My task for the day yesterday was the makeup drawer in my bathroom, and I found that I am apparently reluctant to throw makeup away, even if I no longer use it. In my twenties, I succumbed to the siren song of the Clinique Bonus Pack, where you could buy a foundation and get a handy little travel case filled with sample sized skin lotion and other treatments, plus eyeshadows, blushers and several full-sized lipsticks. You never had to buy any makeup other than the foundation. But then they changed the price threshold for getting the bonus pack, so that it was a dollar or so over the cost of the foundation, which meant you had to buy something else in addition to the foundation. Since I already had just about every shade of lipstick they made, I figured I could move on to some other kind of makeup. Considering how long ago that was, I just threw away every Clinique item in the drawer, and that emptied a lot of space. What I was really surprised to find was a Merle Norman blush because that had to date back to high school, when the Merle Norman makeover was a kind of rite of passage (and a big reason why most of the girls in my school looked like they were in the circus, or at least on stage, and why my senior portraits involve a truly scary eye look). I have no idea why it was still in there, as it's certainly beyond use and I have no sentimental attachment. I guess I have issues with throwing away things that haven't been used up. I was also surprised by how many hotel hand lotions I have in there, and I found a few other things that I should have been using but forgot I had. I need to find a way to organize that drawer (possibly using some of those Clinique Bonus Pack cases) so I can find things more easily and put away more of the stuff that's on the counter.
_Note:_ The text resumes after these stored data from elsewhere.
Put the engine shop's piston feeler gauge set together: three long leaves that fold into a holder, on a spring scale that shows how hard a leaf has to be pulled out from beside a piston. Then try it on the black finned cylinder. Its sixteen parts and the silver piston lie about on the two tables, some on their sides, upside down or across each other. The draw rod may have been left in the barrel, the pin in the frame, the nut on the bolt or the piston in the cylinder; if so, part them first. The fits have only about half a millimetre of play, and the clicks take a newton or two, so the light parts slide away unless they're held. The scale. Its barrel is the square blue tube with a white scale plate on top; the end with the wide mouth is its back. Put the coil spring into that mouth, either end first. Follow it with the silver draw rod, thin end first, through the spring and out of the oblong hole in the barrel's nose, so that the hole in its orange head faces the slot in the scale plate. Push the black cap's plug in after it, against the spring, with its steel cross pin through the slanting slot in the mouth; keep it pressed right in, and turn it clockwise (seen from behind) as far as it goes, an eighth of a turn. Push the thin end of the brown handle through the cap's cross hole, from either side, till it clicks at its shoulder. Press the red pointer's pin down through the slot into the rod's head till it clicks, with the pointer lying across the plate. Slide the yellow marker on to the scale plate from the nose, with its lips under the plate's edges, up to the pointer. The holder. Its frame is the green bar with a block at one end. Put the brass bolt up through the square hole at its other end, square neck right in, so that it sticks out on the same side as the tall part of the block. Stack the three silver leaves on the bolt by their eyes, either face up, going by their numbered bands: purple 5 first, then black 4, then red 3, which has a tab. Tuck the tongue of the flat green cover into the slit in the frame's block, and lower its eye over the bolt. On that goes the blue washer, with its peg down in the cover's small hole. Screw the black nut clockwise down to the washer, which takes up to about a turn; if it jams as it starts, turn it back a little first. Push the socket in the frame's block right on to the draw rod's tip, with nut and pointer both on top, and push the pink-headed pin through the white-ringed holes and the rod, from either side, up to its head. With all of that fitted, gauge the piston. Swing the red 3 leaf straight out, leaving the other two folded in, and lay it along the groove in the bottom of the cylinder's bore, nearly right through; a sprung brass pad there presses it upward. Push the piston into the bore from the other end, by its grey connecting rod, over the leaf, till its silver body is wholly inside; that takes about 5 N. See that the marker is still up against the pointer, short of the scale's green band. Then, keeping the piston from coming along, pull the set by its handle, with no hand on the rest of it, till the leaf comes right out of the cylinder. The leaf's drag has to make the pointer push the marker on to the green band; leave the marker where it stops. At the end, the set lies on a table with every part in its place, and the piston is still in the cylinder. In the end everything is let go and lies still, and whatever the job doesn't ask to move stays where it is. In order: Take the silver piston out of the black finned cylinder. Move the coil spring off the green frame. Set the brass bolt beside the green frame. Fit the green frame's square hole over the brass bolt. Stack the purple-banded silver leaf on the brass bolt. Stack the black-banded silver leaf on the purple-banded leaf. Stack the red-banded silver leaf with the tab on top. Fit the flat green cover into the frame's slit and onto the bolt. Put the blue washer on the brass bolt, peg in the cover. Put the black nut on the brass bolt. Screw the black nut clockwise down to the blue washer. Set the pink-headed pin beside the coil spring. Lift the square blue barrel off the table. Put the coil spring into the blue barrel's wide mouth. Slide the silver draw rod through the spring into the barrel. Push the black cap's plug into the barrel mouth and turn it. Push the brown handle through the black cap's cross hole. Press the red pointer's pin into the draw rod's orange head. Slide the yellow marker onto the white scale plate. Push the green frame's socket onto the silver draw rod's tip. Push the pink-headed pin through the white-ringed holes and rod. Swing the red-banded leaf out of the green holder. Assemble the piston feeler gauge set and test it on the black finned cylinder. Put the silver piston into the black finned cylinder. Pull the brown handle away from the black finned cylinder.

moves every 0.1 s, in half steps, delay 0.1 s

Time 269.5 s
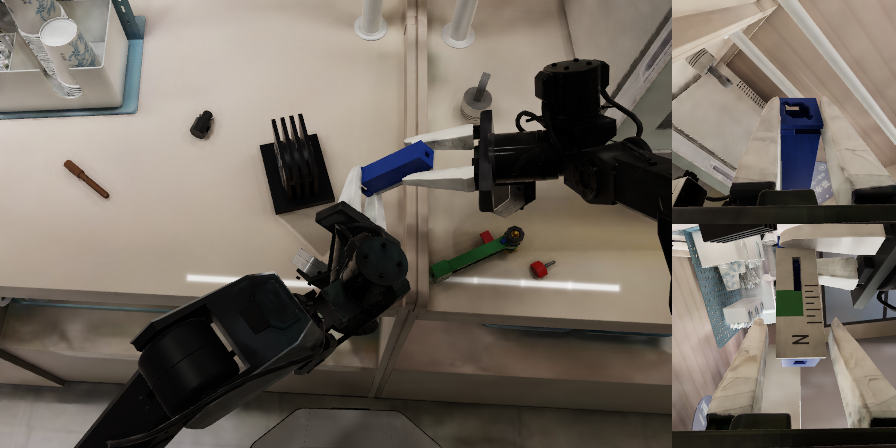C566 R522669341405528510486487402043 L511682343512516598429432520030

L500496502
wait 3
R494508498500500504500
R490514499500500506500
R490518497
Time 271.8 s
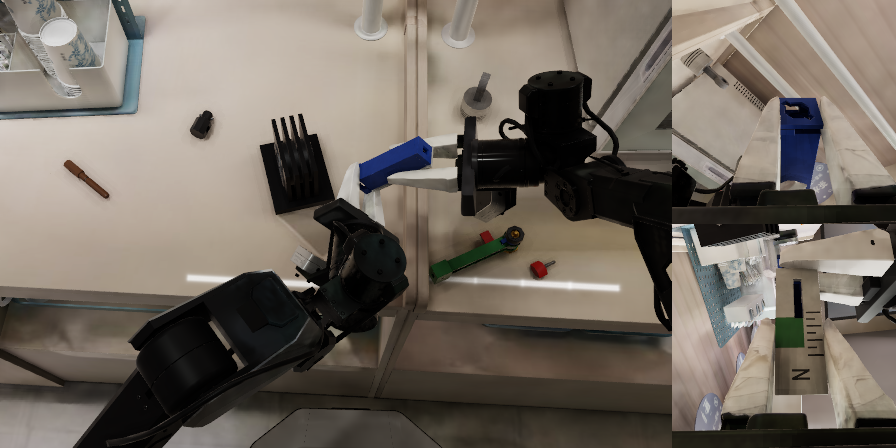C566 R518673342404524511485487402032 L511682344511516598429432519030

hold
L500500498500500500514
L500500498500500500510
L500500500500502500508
Other than clearing out that drawer, I don't feel like I got a lot accomplished. It was a day when I needed to focus, and I got a bit of news that threw my focus off. Not bad news, but the kind of thing that made me start thinking about something else, which led to research, which led to more thinking, which led to composing e-mails in my head. I think I have managed to figure out the ending for The Book That Will Not Die, but I couldn't seem to focus enough to actually write. I know the person who sent the e-mail wasn't deliberately trying to sabotage me, but it was frustrating since there was no real time urgency to the message and nothing I could do about it at the moment, since it was mostly a heads up about something I might need to think about in the future. So my response was, "Really? Today, of all days, you decide to drop that on me and kill my productivity?" Though that response was in one of those mental e-mails that I didn't send. I might have done better if I'd written some of those mental e-mails, but on the non-Internet computer so they couldn't accidentally be sent. Then I would have them out of my brain instead of still composing them. I've read about a study saying that people feel better after writing a letter about something than they do after venting to a friend. People actually feel a little worse or angrier after the friend venting, but composing a letter, even if it's one you never send, does better for getting the anger out of your system and clarifying your thoughts. Not that there was actual anger here, just a lot of points that need to be clarified, and a little bit of "someone on the Internet is wrong!"
Speaking of Internet, as a word of friendly advice, do not visit the web site for a certain very famous anti-breast cancer organization (I'm afraid to even type their name online because they'll start stalking me again) or for their famous several-day fundraising walking event. Because then every single ad on every single Internet site you visit will be for that event, and the amount of pink will make you gag. We were talking about the walking thing in ballet class and couldn't remember the exact (rather high) fundraising requirement, so I was looking it up, and then I regretted doing so. I support their cause, and I even dealt with them when I worked at the medical school, and the people who run it are good people, but if I've gone to their site, I already know about them. I don't need to see their ads everywhere. I cleared cookies, cleared my browser history and finally resorted to clicking on any ad that wasn't for them. Now I'm getting a lot of clothing, furniture and jewelry ads, but I can deal with that. When your marketing makes people afraid to mention your name or visit your web site for fear you'll stalk them, you're doing it wrong.